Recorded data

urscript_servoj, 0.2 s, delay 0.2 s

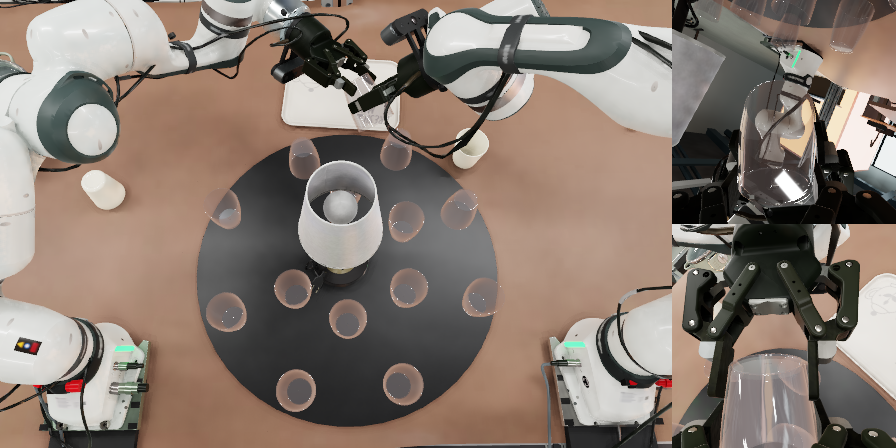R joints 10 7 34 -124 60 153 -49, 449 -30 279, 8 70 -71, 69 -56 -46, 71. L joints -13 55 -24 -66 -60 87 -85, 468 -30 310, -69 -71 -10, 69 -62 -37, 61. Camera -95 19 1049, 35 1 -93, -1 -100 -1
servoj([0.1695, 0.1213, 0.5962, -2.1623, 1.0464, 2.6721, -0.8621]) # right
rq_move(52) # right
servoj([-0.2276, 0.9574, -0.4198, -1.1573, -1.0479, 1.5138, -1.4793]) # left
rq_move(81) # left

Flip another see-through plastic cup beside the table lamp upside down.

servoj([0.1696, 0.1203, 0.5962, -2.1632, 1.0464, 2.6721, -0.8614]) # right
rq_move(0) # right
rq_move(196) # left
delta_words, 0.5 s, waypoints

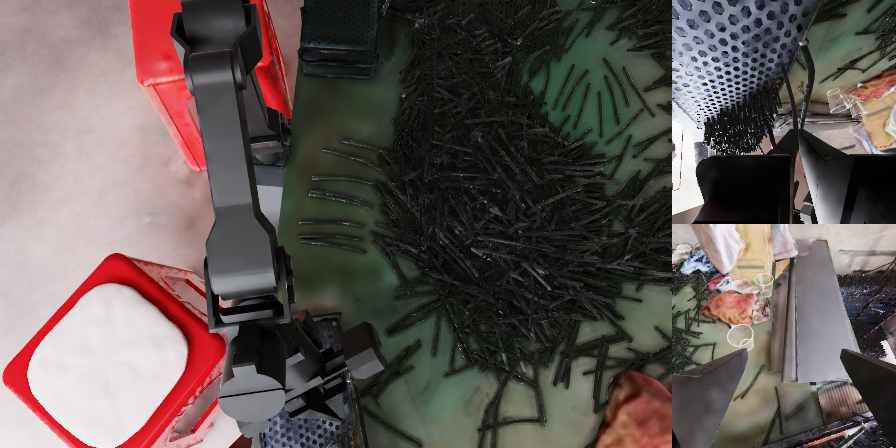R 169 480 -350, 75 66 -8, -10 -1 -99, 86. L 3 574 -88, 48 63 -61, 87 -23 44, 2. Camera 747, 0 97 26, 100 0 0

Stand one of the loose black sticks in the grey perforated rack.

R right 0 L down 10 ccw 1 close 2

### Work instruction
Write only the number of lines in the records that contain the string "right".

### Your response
5